To determine whether infants have a traumatic response to intimate partner violence (male violence toward their female partner; IPV) experienced by their mothers, two questions were explored: (1) Is the number of infant trauma symptoms related to the infant's temperament and the mother's mental health? (2) Does severity of violence moderate those relationships?


Forty-eight mothers reported whether their 1-year-old infants experienced trauma symptoms as a result of witnessing episodes of IPV during their first year of life. Mothers also reported on their own trauma symptoms that resulted from experiences of IPV.


For those infants experiencing severe IPV and whose mothers exhibit trauma symptoms, we were able to predict whether infants exhibited trauma symptoms (b = .53, p < .01). This was not true for children who witnessed less severe IPV (b= -.14, ns). Maternal depressive symptoms and difficult infant temperament did not predict infant trauma symptoms for either group of infants.

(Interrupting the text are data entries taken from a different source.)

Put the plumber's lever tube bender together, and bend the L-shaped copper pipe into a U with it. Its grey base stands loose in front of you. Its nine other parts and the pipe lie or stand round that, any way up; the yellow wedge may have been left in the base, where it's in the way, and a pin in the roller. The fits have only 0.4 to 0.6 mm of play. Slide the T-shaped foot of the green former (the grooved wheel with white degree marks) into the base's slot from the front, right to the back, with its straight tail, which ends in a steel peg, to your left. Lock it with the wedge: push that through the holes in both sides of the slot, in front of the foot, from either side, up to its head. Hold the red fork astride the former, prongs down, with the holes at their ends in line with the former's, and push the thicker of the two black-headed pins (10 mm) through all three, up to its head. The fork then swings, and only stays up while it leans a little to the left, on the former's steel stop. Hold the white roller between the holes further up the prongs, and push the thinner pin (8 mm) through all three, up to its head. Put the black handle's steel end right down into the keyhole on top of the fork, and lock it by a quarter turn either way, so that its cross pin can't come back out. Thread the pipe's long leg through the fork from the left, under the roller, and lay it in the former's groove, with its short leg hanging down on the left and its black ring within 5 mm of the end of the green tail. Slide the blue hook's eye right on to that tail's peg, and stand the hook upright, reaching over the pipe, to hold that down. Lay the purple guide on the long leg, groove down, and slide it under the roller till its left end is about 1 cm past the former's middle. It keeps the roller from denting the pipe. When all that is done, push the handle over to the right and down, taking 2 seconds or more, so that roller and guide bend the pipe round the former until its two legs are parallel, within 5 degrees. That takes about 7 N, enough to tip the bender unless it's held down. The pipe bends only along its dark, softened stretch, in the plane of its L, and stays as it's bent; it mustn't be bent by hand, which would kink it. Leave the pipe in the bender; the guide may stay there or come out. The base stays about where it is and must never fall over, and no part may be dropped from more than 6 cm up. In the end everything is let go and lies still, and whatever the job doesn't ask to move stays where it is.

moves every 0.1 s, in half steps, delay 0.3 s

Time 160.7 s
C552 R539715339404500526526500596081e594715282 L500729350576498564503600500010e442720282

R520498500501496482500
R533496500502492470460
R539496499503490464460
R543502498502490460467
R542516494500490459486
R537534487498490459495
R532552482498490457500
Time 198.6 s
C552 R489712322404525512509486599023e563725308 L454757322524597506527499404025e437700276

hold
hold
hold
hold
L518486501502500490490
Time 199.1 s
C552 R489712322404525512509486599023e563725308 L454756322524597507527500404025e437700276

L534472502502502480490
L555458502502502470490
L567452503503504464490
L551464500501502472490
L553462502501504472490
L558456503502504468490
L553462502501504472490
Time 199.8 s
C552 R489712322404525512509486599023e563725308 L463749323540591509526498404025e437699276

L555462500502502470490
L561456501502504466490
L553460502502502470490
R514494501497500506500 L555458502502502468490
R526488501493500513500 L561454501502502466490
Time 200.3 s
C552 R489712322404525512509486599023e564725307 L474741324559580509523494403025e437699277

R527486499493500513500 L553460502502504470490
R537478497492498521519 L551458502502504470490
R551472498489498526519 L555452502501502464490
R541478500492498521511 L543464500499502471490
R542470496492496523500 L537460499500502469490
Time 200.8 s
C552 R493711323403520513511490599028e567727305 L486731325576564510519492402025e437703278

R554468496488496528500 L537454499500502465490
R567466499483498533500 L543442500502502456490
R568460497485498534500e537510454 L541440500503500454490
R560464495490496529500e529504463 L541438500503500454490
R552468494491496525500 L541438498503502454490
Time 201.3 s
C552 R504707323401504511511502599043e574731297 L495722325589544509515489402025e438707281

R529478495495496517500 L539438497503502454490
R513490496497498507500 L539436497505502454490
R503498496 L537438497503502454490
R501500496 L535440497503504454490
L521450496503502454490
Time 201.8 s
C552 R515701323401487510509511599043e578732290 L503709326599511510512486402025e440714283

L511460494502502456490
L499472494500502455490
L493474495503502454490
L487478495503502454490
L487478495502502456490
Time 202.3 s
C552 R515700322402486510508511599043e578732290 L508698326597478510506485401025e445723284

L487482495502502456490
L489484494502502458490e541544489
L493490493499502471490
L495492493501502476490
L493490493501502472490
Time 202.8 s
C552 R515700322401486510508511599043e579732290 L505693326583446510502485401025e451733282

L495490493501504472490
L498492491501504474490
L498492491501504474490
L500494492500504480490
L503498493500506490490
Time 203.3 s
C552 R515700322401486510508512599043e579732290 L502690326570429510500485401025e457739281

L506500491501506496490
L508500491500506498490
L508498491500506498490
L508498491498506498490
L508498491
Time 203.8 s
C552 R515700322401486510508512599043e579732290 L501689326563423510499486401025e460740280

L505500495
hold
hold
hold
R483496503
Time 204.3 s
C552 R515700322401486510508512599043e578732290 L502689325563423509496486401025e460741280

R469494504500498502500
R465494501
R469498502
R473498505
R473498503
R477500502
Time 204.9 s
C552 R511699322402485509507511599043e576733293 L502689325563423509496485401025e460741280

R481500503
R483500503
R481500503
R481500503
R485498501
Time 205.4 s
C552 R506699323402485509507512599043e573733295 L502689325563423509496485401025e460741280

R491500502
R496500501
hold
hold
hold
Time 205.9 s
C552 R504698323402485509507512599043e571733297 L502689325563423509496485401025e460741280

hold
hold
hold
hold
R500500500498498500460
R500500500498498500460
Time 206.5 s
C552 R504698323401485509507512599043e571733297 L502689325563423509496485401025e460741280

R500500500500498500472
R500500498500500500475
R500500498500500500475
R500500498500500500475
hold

Mothers report that infants as young as 1-year-old can experience trauma symptoms as a result of hearing or witnessing IPV. The significant relationship between infant and maternal trauma symptoms, especially among those infants experiencing severe IPV, are consistent with the theory of relational PTSD. Findings suggest that interventions for mothers and families need to consider the influence of the severity of IPV on very young children.